In the information age, hybrid businesses with both contractual and non-contractual relationships with their customers are increasing. For example, when you open a Facebook page, you are informing Facebook that you are a customer. When you close down your Facebook page, you are informing Facebook that you are no longer a customer. However, rather than engaging in this clear contractual process, many Facebook customers take a more hybrid approach. They ‘contract’ with Facebook by opening a page, but then disengage with Facebook by letting the page go dormant — no longer visiting the page or adding posts. In marketing terms, Facebook customers can either actively churn (inform Facebook when they are leaving) or passively churn (leave without informing Facebook). The dilemma for Facebook and other businesses with passive churners is clear: how do you tell the difference between an engaged customer of your business from those who might seem engaged but have, in truth, passively left?
In the past, businesses monitored and managed their relationships with customers through RFM (recency, frequency, monetary value) models. They looked at the recency, frequency and value of a customer’s purchases to determine the state of the relationship. According to professors Eva Ascarza and Oded Netzer of Columbia and Bruce Hardie of the London Business School, RFM models are no longer adequate to manage the increasingly hybrid relationships with customers. Instead, using data from two distinct types of businesses — a daily deals website and a theatre — the team developed a model that is able to disentangle passive churners from engaged customers.
The model emerged from their research into the behaviours of customers interacting with the two businesses over a significant amount of time (drawing their data from a sample of 1,000 customers for each business). For example, the online deals site sends its customers nearly daily emails that contain a multitude of deals. If a customer clicks on one of the deals, the site earns a fee. The researchers studied whether, over a period of 2.5 months, customers opened the email, and if so, whether they clicked on at least one deal or unsubscribed from the email.
For the theatre, the researchers focused on communication efforts with patrons. The theatre sends monthly emails to its patrons describing upcoming performances, with links to the theatre’s websites where tickets can be purchased. The researchers studied whether, over a period of 20 months, email recipients opened the email and if so, whether they clicked through to the theatre’s website or unsubscribed from the service.

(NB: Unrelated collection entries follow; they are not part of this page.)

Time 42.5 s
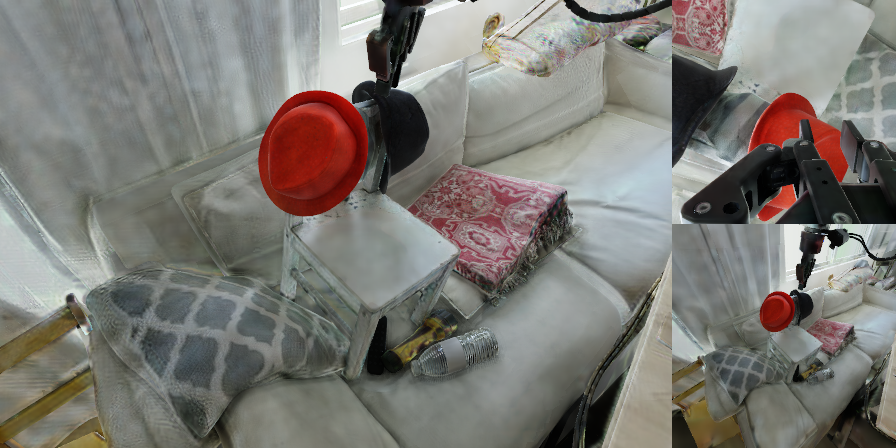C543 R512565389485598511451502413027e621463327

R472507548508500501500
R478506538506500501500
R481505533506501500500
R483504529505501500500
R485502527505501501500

In analysing the data they collected, the researchers were able to identify three different sets of behaviours corresponding to three states of customer relationships:
By delineating the behaviours of actively engaged, passively departed and imminently departing customers, the model has clear implications for customer relationship management. The model reveals some of the errors that businesses might make using traditional RFM models. Looking at revenue data only, for example (that is, focusing on the customers who had clicked) would not reveal the all-important metric of customers who had opened the email and did not click — customers, the research showed, in imminent danger of leaving. Monitoring clicking behaviour alone also did not separate the actively engaged customers from those who had passively churned.
As a result, companies may have an erroneous idea of the number of customers who are engaged with them. Companies may also be missing their targets when trying to reengage customers. If the ‘silently gone’ customers don’t open emails, efforts to develop better products or email content will, adapting the familiar phrase to the information age context, fall on deaf ears.
This new model helps companies understand which customers are actively engaged, which are silently gone and which are about to leave. This information is the first step to develop targeted marketing to keep customers engaged, bring them back into the fold, or keep them from leaving in the first place.